I'm using Windows Vista Home Premium, I downloaded PC Tools free antivrus to see if it would find anything, and it disabled my internet connection and made my system run at a snail's pace overall.

I get errors eveerytime I TRY to visit a site on IE, Firefox, or Chrome.

And I have a browser called RoFox, which is designed for an online game I play but can load other websites, that's the only browser I can browse websites without errors.

So the problem is PC Tools Antivirus (probably)...

And it still says I do have internet access at the taskbar image of my network connection status..

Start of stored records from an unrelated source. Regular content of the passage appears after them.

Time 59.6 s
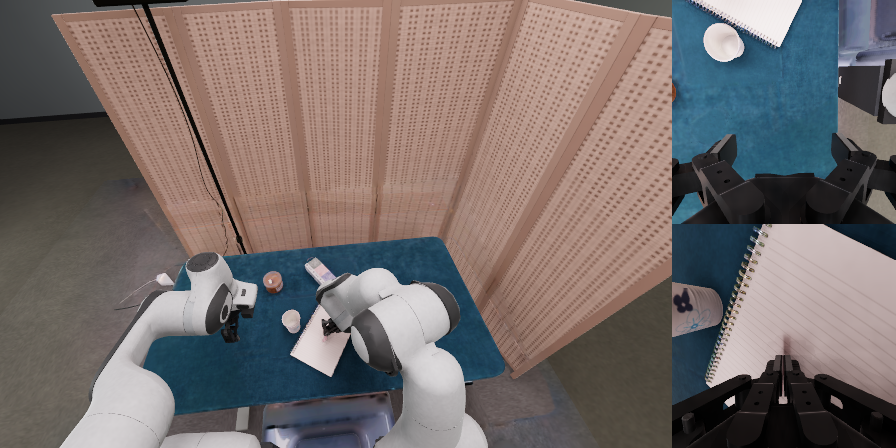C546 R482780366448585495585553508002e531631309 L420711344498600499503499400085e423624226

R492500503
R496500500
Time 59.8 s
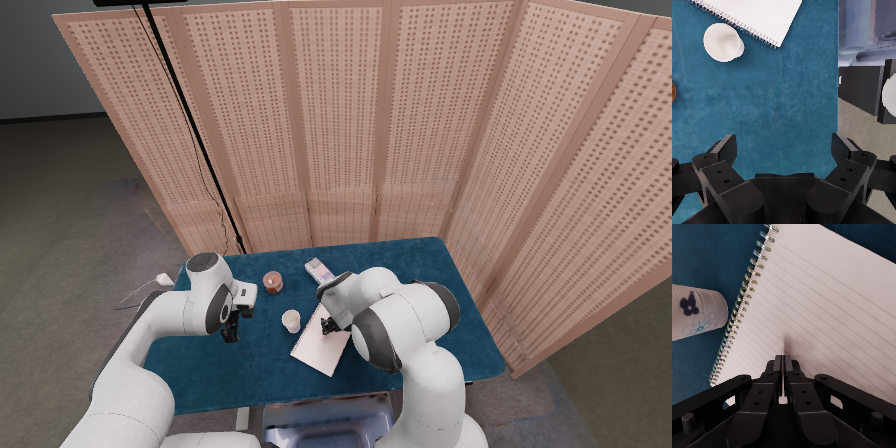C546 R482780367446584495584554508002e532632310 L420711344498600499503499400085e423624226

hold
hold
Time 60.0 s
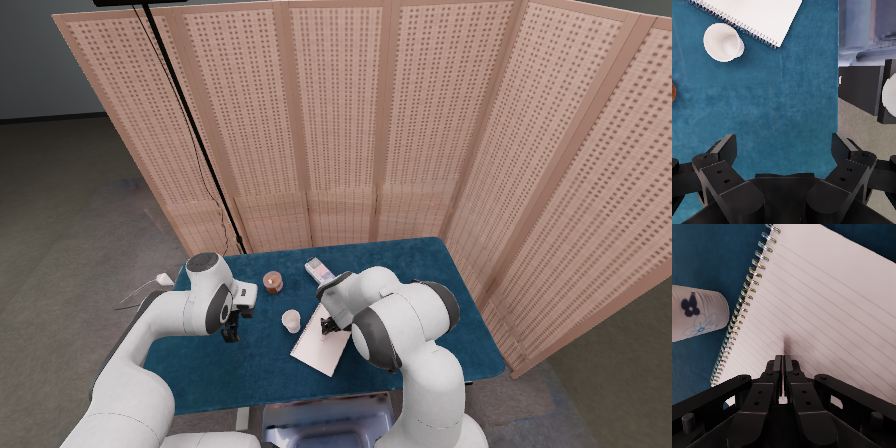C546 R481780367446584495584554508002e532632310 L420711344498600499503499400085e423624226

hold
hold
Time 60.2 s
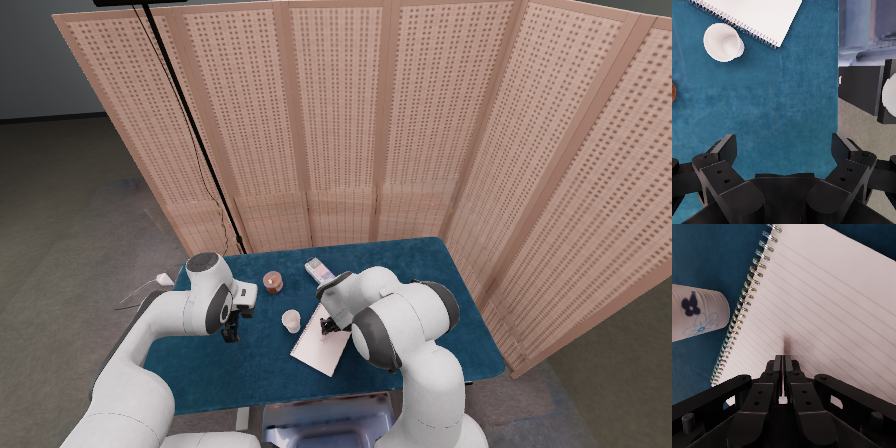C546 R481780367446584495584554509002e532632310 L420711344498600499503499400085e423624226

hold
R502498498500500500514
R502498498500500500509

EDIT: Moved from Vista forum to Am I Infected ~ Hamluis.

Edited by hamluis, 21 February 2011 - 10:38 AM.


BC AdBot (Login to Remove)

 


#2 Allan

Allan

  • BC Advisor
  • 8,553 posts
  • OFFLINE
  •  
  • Gender:Male
  • Location:New Jersey
  • Local time:05:10 PM

Posted 20 February 2011 - 03:02 PM

So up to now you've been running without an av?

#3 buddy215

buddy215

  • BC Advisor
  • 12,903 posts
  • OFFLINE
  •  
  • Gender:Male
  • Location:West Tennessee
  • Local time:04:10 PM

Posted 20 February 2011 - 03:25 PM

Suggest you exit/ shut down the antivirus program. Then uninstall.
After uninstalling, and you still have a problem browsing, do a system restore to the latest date before installing the program.

Install MalwareBytes AntiMalware Free. Update. Run a quick scan and allow it to remove whatever it finds.
If you are unable to download or install after downloading then boot into safe mode with networking and try again
to download and install, update. Then allow it to do a quick scan and remove whatever it finds.
Malwarebytes.org

Post the log of the scan if it finds anything.
Back at the main Scanner screen:
  • Click on the Show Results button to see a list of any malware that was found.
  • Make sure that everything is checked, and click Remove Selected.
  • When removal is completed, a log report will open in Notepad.
  • The log is automatically saved and can be viewed by clicking the Logs tab in MBAM.
  • Copy and paste the contents of that report in your next reply and exit MBAM.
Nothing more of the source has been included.